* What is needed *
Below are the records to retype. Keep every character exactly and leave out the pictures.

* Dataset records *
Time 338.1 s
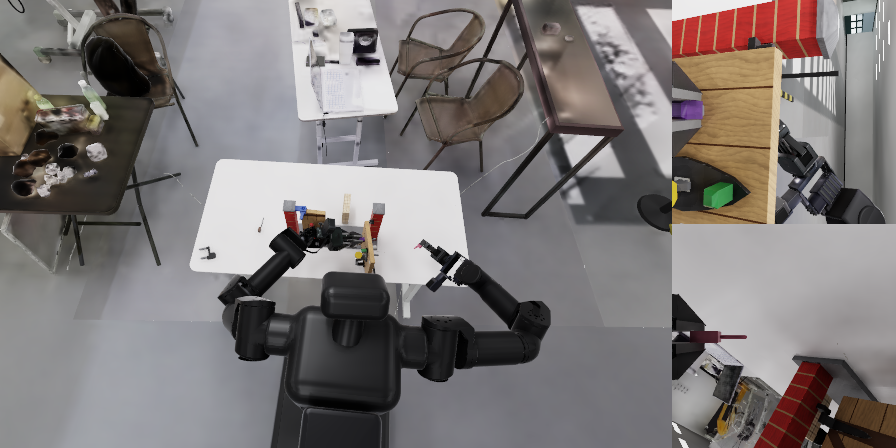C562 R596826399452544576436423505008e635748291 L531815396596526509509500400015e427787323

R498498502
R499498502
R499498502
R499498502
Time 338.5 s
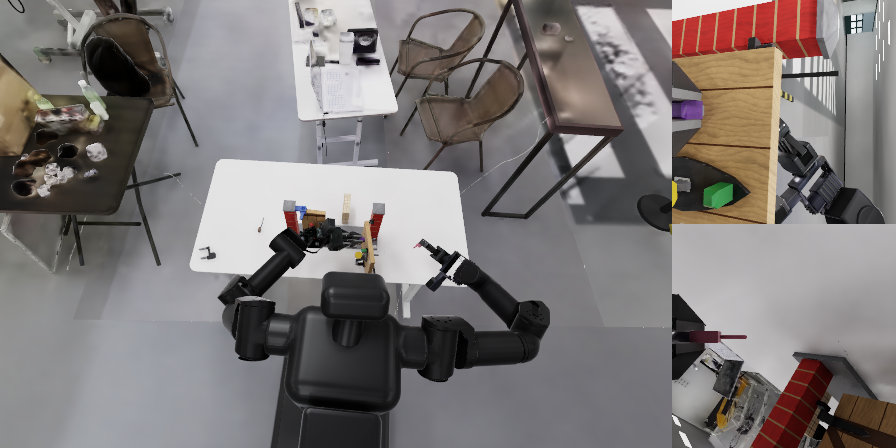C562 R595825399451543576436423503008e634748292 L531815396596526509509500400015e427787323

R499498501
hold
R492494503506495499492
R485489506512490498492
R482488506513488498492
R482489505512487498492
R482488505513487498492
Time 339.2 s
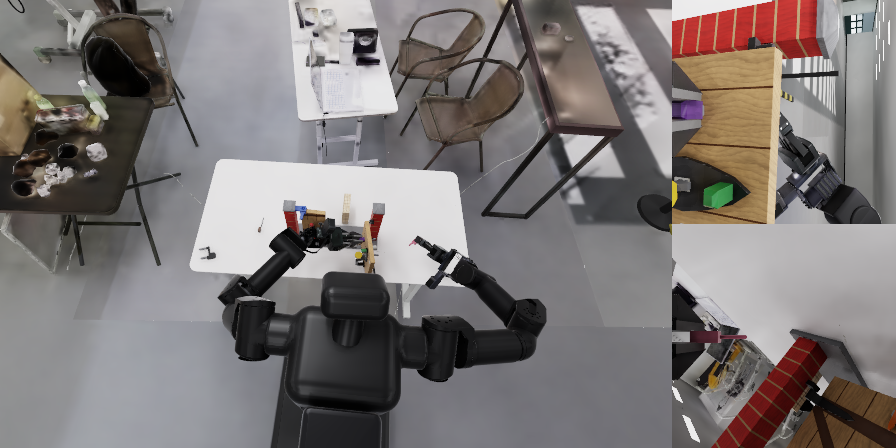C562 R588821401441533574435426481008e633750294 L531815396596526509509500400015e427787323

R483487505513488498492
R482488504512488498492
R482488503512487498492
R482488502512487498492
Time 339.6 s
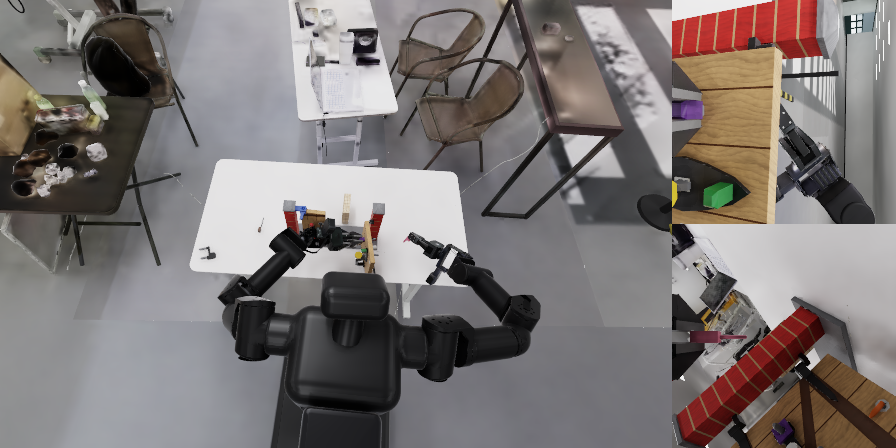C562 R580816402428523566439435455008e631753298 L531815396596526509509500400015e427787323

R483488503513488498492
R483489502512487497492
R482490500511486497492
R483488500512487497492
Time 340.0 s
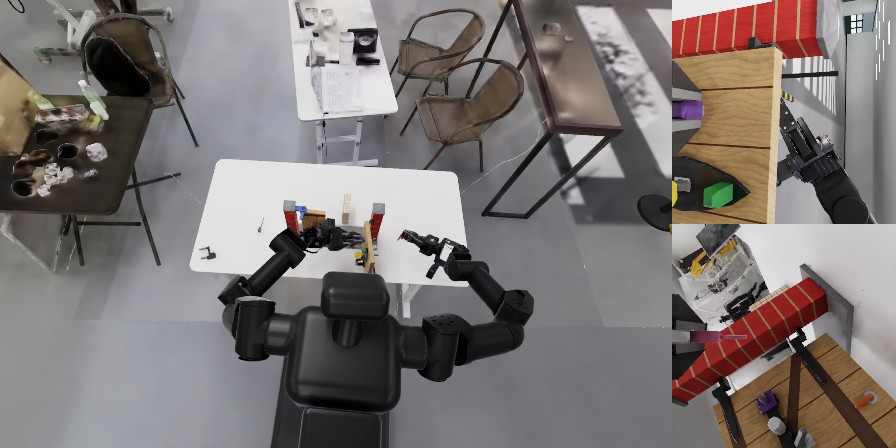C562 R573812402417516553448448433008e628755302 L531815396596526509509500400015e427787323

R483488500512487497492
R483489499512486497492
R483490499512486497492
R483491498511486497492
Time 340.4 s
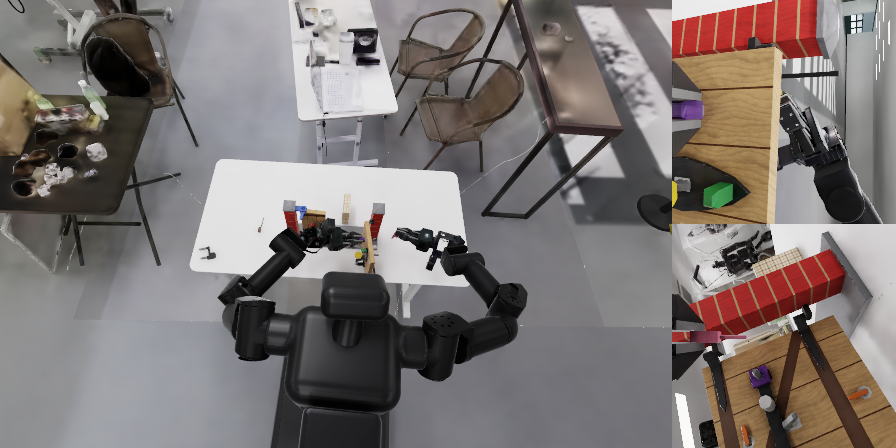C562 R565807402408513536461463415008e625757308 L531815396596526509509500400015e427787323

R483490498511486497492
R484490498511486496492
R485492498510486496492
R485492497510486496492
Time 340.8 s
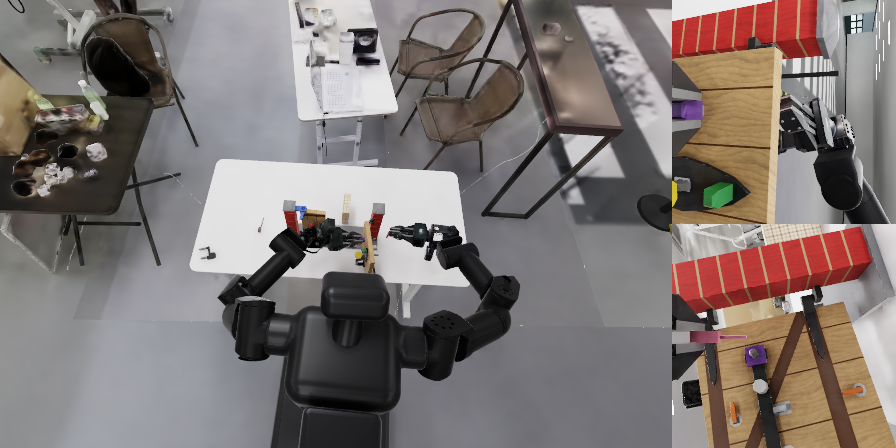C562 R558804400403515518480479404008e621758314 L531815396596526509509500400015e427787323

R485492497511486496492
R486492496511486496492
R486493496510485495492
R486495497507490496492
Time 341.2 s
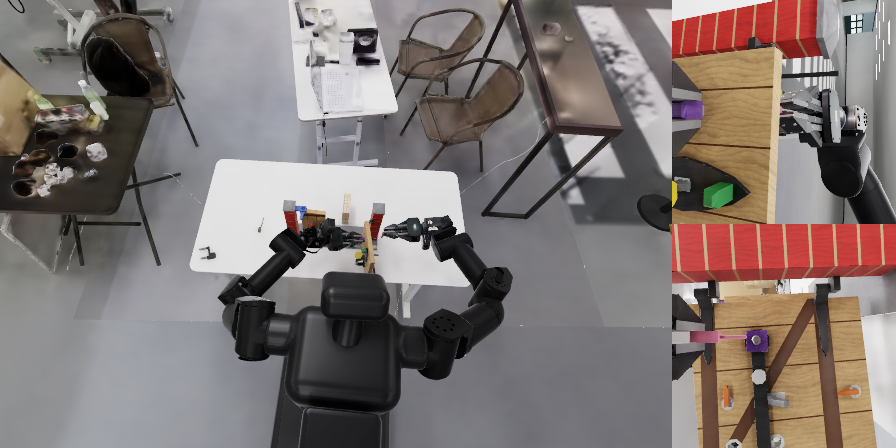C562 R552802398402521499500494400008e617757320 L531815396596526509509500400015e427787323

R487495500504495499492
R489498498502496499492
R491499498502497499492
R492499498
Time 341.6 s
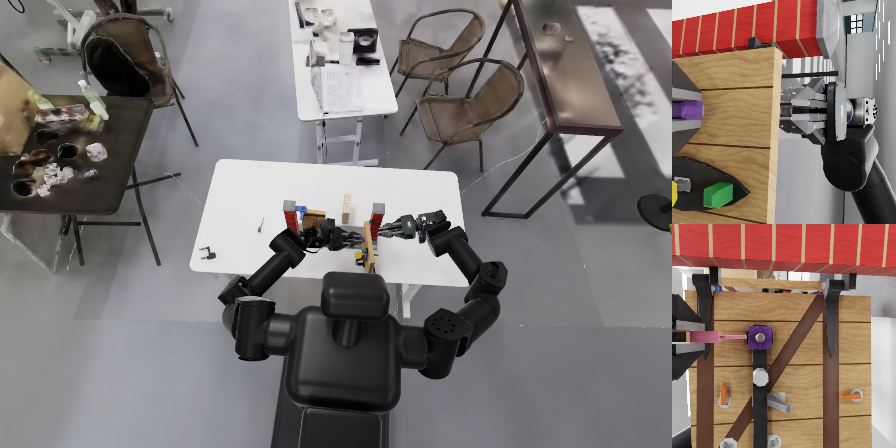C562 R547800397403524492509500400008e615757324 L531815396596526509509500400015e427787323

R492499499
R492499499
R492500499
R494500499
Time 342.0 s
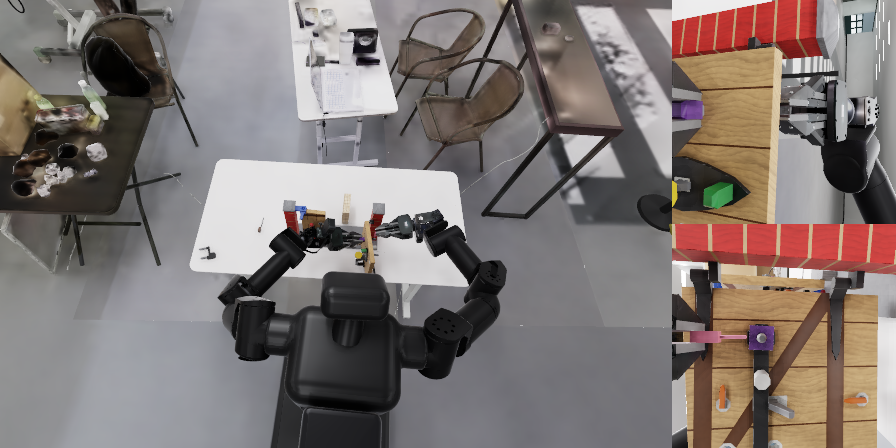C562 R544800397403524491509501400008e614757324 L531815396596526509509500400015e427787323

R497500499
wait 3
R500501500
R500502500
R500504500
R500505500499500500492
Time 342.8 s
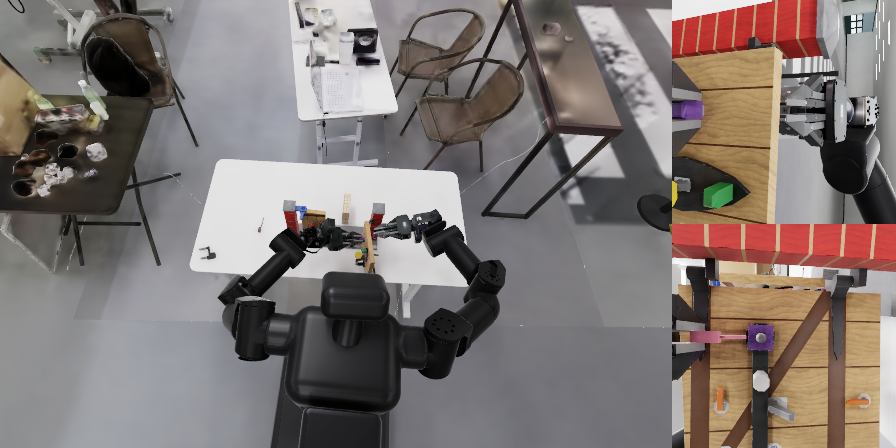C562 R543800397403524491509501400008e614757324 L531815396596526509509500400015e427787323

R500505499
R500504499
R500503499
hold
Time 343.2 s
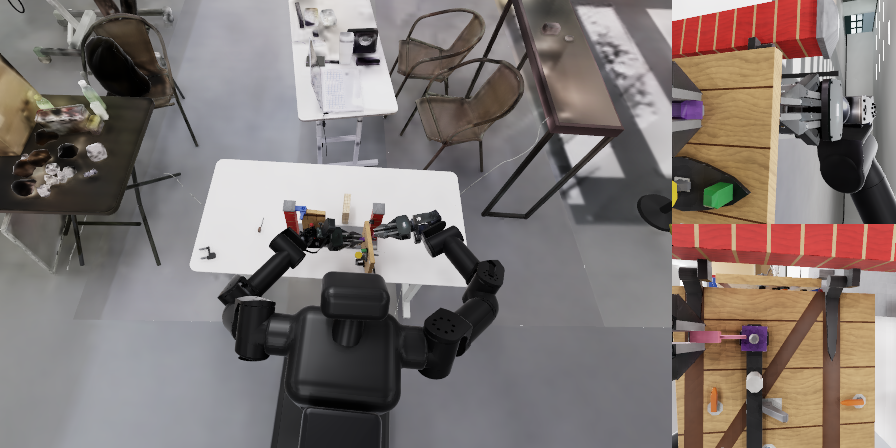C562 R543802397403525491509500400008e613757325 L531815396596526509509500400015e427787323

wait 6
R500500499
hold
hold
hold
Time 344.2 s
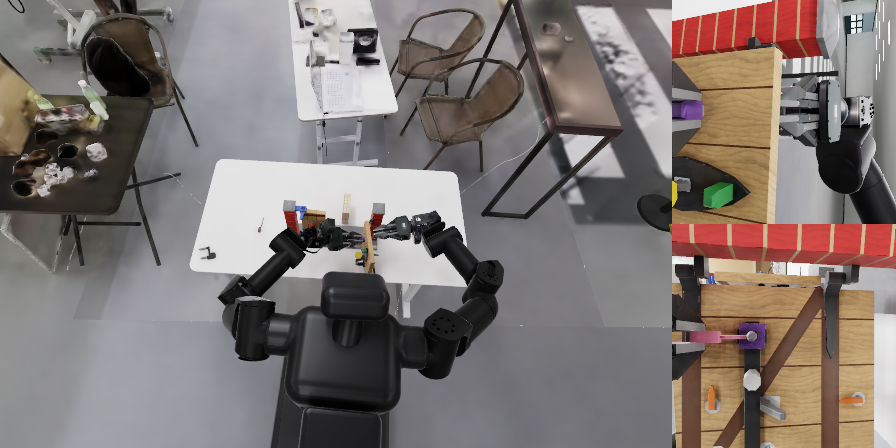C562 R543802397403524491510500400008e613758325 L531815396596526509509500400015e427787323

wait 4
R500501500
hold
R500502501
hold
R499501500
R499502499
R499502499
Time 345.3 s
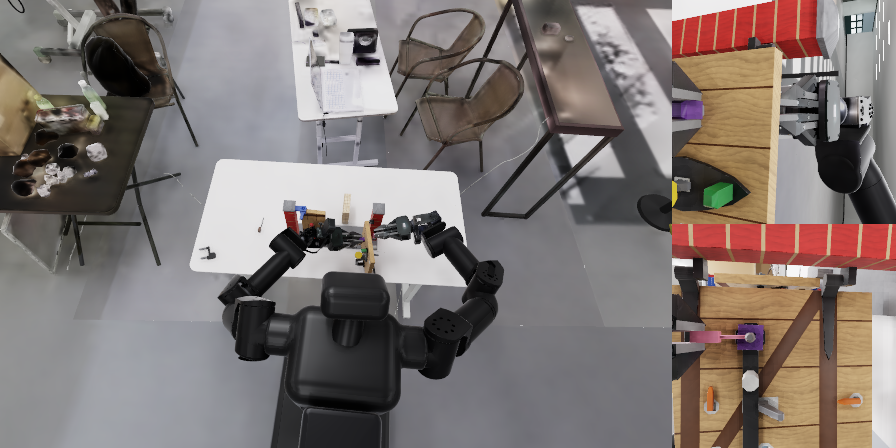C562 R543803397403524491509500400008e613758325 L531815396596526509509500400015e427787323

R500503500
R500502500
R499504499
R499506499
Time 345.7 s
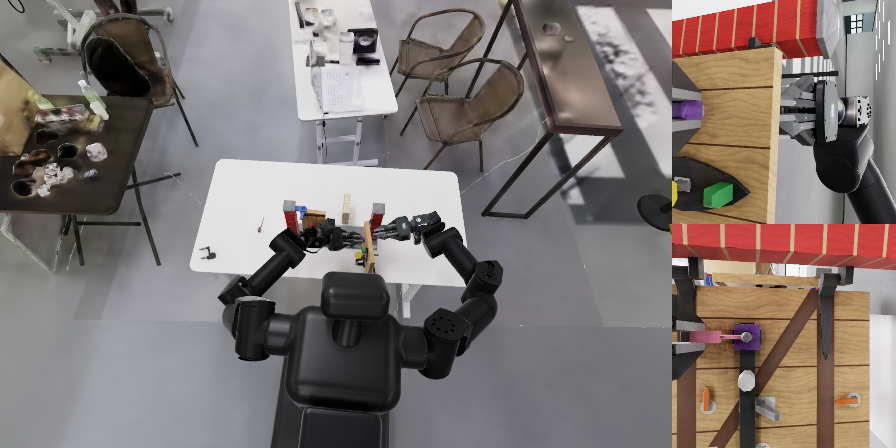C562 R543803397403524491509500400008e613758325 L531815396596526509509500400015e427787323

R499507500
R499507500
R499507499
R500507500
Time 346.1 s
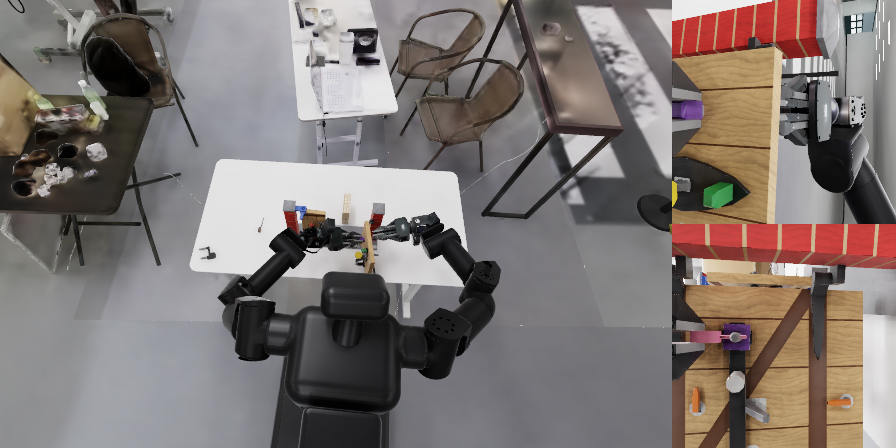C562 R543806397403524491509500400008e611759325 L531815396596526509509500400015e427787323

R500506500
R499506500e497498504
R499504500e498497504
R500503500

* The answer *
Time 338.1 s
C562 R596826399452544576436423505008e635748291 L531815396596526509509500400015e427787323

R498498502
R499498502
R499498502
R499498502
Time 338.5 s
C562 R595825399451543576436423503008e634748292 L531815396596526509509500400015e427787323

R499498501
hold
R492494503506495499492
R485489506512490498492
R482488506513488498492
R482489505512487498492
R482488505513487498492
Time 339.2 s
C562 R588821401441533574435426481008e633750294 L531815396596526509509500400015e427787323

R483487505513488498492
R482488504512488498492
R482488503512487498492
R482488502512487498492
Time 339.6 s
C562 R580816402428523566439435455008e631753298 L531815396596526509509500400015e427787323

R483488503513488498492
R483489502512487497492
R482490500511486497492
R483488500512487497492
Time 340.0 s
C562 R573812402417516553448448433008e628755302 L531815396596526509509500400015e427787323

R483488500512487497492
R483489499512486497492
R483490499512486497492
R483491498511486497492
Time 340.4 s
C562 R565807402408513536461463415008e625757308 L531815396596526509509500400015e427787323

R483490498511486497492
R484490498511486496492
R485492498510486496492
R485492497510486496492
Time 340.8 s
C562 R558804400403515518480479404008e621758314 L531815396596526509509500400015e427787323

R485492497511486496492
R486492496511486496492
R486493496510485495492
R486495497507490496492
Time 341.2 s
C562 R552802398402521499500494400008e617757320 L531815396596526509509500400015e427787323

R487495500504495499492
R489498498502496499492
R491499498502497499492
R492499498
Time 341.6 s
C562 R547800397403524492509500400008e615757324 L531815396596526509509500400015e427787323

R492499499
R492499499
R492500499
R494500499
Time 342.0 s
C562 R544800397403524491509501400008e614757324 L531815396596526509509500400015e427787323

R497500499
wait 3
R500501500
R500502500
R500504500
R500505500499500500492
Time 342.8 s
C562 R543800397403524491509501400008e614757324 L531815396596526509509500400015e427787323

R500505499
R500504499
R500503499
hold
Time 343.2 s
C562 R543802397403525491509500400008e613757325 L531815396596526509509500400015e427787323

wait 6
R500500499
hold
hold
hold
Time 344.2 s
C562 R543802397403524491510500400008e613758325 L531815396596526509509500400015e427787323

wait 4
R500501500
hold
R500502501
hold
R499501500
R499502499
R499502499
Time 345.3 s
C562 R543803397403524491509500400008e613758325 L531815396596526509509500400015e427787323

R500503500
R500502500
R499504499
R499506499
Time 345.7 s
C562 R543803397403524491509500400008e613758325 L531815396596526509509500400015e427787323

R499507500
R499507500
R499507499
R500507500
Time 346.1 s
C562 R543806397403524491509500400008e611759325 L531815396596526509509500400015e427787323

R500506500
R499506500e497498504
R499504500e498497504
R500503500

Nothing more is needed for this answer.